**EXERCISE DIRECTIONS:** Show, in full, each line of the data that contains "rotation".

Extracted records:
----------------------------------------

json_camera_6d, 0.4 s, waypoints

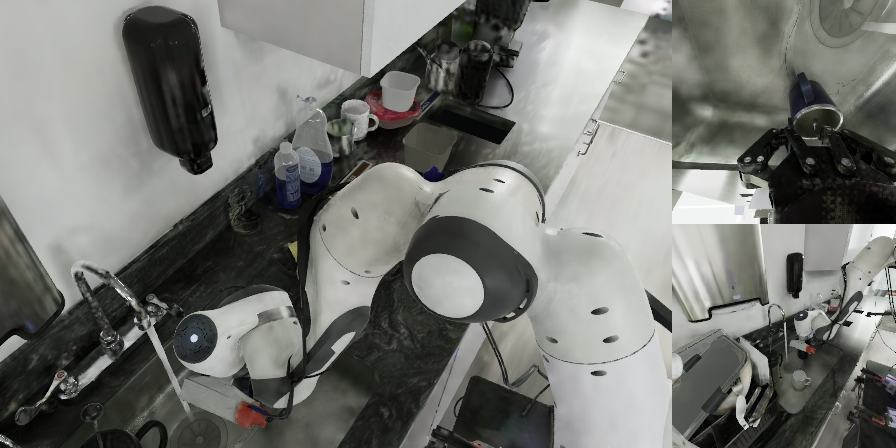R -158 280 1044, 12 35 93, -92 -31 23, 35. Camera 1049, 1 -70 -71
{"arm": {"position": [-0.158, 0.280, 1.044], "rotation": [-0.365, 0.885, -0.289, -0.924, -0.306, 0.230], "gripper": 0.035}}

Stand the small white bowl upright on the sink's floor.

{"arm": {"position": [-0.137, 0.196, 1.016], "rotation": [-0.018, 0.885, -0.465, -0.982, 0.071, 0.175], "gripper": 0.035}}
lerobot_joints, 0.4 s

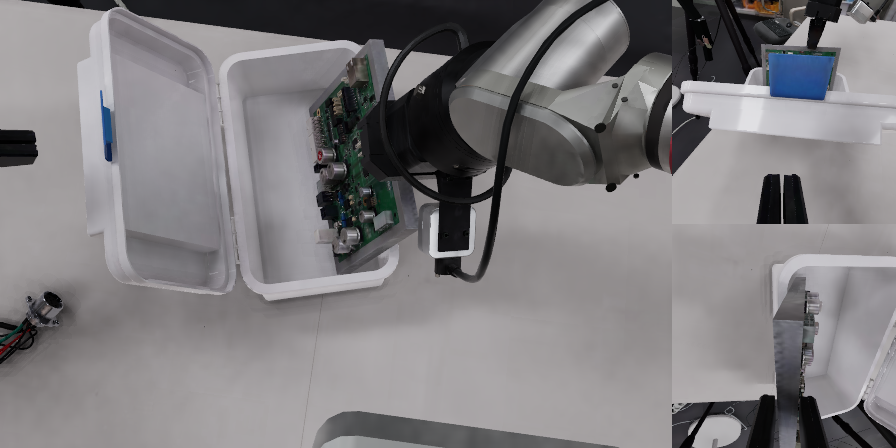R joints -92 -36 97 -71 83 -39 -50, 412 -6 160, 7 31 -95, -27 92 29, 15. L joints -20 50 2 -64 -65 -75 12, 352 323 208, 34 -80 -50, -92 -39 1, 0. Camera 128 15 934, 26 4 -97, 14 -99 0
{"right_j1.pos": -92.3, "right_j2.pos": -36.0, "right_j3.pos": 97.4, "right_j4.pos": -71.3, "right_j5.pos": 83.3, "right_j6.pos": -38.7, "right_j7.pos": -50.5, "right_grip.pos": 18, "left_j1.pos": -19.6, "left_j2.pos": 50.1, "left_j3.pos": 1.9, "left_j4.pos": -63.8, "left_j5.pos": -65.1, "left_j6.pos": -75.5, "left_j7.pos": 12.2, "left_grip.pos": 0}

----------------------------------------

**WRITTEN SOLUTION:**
{"arm": {"position": [-0.158, 0.280, 1.044], "rotation": [-0.365, 0.885, -0.289, -0.924, -0.306, 0.230], "gripper": 0.035}}
{"arm": {"position": [-0.137, 0.196, 1.016], "rotation": [-0.018, 0.885, -0.465, -0.982, 0.071, 0.175], "gripper": 0.035}}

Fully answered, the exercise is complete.